I was delighted to encounter Abraham’s pet rocks again inside a third-floor studio in Building 2, where artist duo Eben Kling and Aude Jomini were displaying their videogame-like creations in the form of video installations, prints, and actual games. On the other side of the rocks was a little computer station, where I sat arranging photo fragments in the duo’s collage game CityPile (which you can play online here).

Jomini handed me an infozine about The Center for Adult Swaddling, a fictional New Haven-based program with detailed swaddling techniques for comfort in the modern world, complete with digital art visuals in a distinctive “how-to manual” aesthetic. “The center is a therapy that doesn’t work, but that we choose to believe in anyway,” the zine reads.

Winding my way between Buildings 6 and 5, I encountered an even bigger zine at a pop-up table. I complimented 11-year-old Finn on his self-proclaimed “World’s Biggest Zine,” which looked to be well over two feet tall.

“It’s not checked out by Guinness,” Finn said. But that didn’t matter. The content of the zine, it turned out, was all about how big it was, even including a regular-sized zine embedded inside for comparison. He had filled in one double-page spread with pencil shading in order to show readers just how much shading you need for a zine this size.

As if my destiny wasn’t already defined enough by new pet rocks who tell me what to do, Finn went on to tell my fortune using a large origami paper fortune teller.

“Get very rich,” Finn read aloud, sealing my fate. I paused, trying to visualize it, and Finn helped me out. “Maybe you’ll get into a big league news anchor [job],” he said.
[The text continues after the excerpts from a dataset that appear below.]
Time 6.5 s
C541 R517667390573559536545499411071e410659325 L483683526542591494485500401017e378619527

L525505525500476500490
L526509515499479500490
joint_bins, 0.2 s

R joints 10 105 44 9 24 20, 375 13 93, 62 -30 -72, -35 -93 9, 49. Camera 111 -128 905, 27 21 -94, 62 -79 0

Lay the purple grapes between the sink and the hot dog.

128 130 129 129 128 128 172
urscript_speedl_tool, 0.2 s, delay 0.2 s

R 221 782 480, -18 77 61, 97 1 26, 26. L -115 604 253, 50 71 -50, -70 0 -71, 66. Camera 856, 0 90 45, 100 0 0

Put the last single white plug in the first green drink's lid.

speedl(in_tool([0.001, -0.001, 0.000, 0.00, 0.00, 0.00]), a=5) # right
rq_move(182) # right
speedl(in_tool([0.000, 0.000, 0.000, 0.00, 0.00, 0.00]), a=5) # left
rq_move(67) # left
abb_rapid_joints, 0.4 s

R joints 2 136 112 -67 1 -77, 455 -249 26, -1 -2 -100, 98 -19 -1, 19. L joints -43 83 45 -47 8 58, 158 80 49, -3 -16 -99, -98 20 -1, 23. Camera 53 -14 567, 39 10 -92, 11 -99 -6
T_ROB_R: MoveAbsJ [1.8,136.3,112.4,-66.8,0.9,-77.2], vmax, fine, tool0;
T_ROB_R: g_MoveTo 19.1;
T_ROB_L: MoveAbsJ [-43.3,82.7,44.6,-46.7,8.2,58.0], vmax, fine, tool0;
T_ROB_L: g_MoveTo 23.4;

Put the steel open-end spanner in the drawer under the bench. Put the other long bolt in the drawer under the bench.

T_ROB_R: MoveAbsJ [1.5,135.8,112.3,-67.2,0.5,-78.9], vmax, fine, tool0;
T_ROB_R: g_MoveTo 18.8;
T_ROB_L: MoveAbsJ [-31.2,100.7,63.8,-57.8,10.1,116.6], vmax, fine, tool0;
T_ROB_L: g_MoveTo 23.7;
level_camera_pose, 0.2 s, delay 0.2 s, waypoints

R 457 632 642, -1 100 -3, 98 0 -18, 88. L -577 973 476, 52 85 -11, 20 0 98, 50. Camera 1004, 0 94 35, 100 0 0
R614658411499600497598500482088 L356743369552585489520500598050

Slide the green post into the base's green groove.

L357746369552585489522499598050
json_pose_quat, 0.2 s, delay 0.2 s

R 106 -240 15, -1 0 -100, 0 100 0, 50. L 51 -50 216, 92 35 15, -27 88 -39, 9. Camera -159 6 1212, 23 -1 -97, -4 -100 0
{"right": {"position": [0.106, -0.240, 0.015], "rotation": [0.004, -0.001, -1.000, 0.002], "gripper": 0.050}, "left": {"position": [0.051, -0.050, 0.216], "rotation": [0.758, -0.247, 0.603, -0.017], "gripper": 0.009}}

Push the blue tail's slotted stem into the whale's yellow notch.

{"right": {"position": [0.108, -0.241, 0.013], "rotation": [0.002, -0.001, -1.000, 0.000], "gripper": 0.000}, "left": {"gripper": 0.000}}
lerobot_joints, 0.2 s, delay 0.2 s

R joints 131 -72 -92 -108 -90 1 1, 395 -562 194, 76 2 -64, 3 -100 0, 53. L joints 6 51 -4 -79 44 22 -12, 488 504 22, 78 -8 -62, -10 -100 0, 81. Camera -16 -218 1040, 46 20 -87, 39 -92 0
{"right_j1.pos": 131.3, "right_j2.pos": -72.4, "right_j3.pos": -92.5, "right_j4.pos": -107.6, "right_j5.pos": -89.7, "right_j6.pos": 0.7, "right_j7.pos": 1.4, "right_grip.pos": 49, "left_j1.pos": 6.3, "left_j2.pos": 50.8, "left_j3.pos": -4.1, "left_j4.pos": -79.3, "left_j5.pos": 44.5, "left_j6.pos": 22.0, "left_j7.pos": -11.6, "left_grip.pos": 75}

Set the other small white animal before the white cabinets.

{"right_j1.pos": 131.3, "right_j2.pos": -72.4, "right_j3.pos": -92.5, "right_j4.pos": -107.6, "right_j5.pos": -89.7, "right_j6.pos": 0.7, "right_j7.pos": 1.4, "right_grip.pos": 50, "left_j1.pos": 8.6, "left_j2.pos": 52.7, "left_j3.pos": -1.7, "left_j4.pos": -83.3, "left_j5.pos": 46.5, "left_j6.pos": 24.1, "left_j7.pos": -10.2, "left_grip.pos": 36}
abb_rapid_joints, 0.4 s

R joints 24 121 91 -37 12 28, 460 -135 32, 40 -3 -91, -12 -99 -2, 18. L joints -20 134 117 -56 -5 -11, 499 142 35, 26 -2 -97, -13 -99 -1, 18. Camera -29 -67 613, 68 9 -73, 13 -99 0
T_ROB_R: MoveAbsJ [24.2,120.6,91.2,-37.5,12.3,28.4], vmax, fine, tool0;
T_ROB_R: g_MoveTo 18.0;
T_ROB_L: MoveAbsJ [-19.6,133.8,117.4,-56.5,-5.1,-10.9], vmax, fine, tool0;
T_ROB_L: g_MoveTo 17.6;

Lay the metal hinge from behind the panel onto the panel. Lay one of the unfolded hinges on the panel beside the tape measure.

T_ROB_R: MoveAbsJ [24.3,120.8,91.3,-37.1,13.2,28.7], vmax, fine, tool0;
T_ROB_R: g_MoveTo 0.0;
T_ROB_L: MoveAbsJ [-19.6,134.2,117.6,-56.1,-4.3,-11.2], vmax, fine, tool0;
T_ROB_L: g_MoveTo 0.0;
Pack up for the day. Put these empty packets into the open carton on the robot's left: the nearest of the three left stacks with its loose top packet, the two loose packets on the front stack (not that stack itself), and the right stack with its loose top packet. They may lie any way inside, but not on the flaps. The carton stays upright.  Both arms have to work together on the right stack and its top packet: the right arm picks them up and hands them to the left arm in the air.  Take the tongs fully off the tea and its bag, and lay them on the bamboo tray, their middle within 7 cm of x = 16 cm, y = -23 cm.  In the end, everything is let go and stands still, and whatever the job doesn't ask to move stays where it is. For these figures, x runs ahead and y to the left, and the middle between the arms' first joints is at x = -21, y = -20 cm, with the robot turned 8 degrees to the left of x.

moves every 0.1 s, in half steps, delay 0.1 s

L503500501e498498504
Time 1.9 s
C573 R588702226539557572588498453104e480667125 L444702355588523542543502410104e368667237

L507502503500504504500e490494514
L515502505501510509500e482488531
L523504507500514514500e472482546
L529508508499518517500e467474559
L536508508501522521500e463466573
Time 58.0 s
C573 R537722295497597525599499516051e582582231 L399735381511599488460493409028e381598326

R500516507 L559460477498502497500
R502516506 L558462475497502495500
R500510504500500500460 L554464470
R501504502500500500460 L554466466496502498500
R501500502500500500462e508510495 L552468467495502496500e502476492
Finn then showed me his four-part zine series, centered on a “goofy character who teaches you how to do stuff in very questionable ways.” Each issue’s theme led into the next. The first of the series is A Very Realistic Climing [sic] Handbook, and the next, naturally, is a A Very Realistic Falling Handbook.

“It kind of just wrote itself,” Finn said. He learned how to make zines at a workshop two years ago, and he’s been honing his craft ever since.

Across buildings, across generations, and across the city, it seems the sacred texts haven’t yet been lost in New Haven’s bubbling cauldron of an art scene. An element of play keeps the field accessible and the spark alive.